Sustained release fluvastatin formulations – The UK Court of Appeal opinion in Activis UK Limited v Novartis AG [2010] EWCA Civ 82

Post from Paul Cole

Sometimes a decision as to obviousness hinges on a single short point. In Graham v John Deere, the tipping point testimony was during cross-examination of the witness for the patentee, when he said that the allegedly inventive feature made no significant difference to the operation of the device. Once that evidence had been given, the outcome was inevitable, and references to Thomas Jefferson, though decorative, were mere dicta.

The controversy concerning the fluvastatin sustained release patent EP-B-0948320 (UK) falls into the same category. The patent was based on the premise that fluvastatin was so water-soluble that it was difficult to devise a sustained release formulation.
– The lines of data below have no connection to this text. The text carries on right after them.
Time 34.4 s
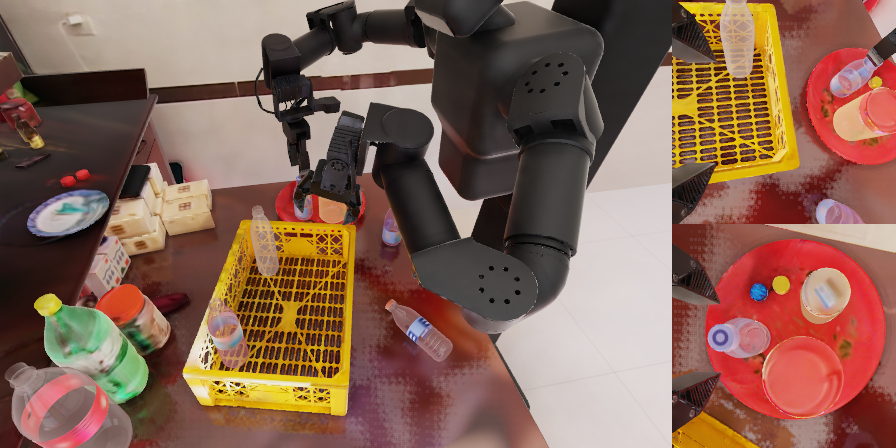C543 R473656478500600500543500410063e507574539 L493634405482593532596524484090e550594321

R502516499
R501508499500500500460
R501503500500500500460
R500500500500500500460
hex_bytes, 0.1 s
Claim 1 as amended read:

A sustained release pharmaceutical composition comprising a water soluble salt of fluvastatin as active ingredient and being selected from the group consisting of matrix formulations, diffusion-controlled membrane coated formulations and combinations thereof, wherein the sustained release formulation releases the active ingredient over more than 3 hours.
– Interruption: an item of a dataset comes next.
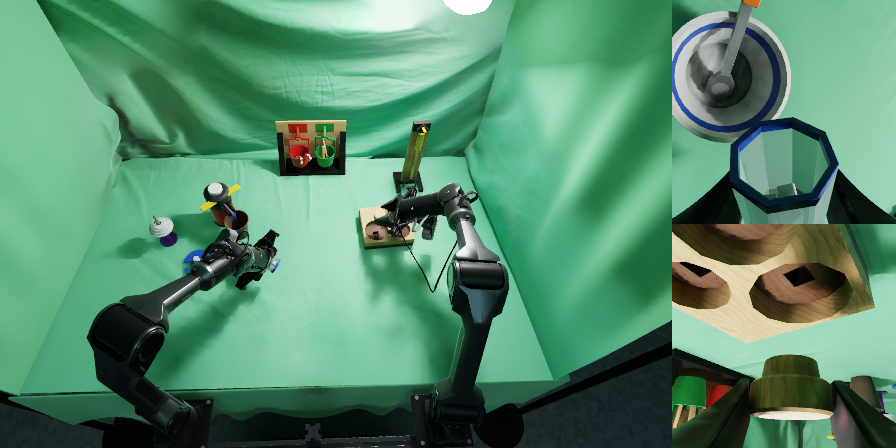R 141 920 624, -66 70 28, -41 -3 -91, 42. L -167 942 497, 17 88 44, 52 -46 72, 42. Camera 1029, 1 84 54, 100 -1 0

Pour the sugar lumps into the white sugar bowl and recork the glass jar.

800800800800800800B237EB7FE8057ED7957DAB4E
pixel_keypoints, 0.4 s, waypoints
The tipping point fact was that fluvastatin was not of such extreme water-solubility as to give rise to the difficulties alleged. After that had been established, the whole basis for patentability collapsed, as explained concisely by Jacob L.J. at the conclusion of his opinion, which also contains an implied warning that although it may be appropriate to rely on an earlier decision for a rule of law, the facts on which that earlier decision was reached are of little relevance:

Once the obstacle put forward in the Patent against being able to make a sustained formulation was shown to be illusory, then a sustained release formulation is obvious. You might get better efficacy or fewer side effects, but you would certainly get better compliance. In Pozzoli terms the only difference between the prior art and the claim is the idea of making a sustained release formulation. For that there was a technical motivation and no difficulty, real or apparent.
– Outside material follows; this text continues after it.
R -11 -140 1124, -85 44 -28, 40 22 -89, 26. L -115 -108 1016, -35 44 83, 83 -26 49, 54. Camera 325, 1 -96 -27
The PSA [problem-solution analysis] gives the same answer. What is the objective problem? Why that which the patentee himself stated – to produce a sustained release form of fluvastatin. Was the solution obvious? Yes, any of the standard methods for such formulations would clearly work: there is no reason why they would not.

There is no need and it would be wrong to re-formulate the problem as suggested by Mr. Meade. This is not a case where some prior art unknown to the patentee has turned up. Nor is it right to reformulate the problem as one of looking for better medical effects when that was not the problem as seen by the patentee or to reformulate the solution as having found such effects when the patentee has not promised any.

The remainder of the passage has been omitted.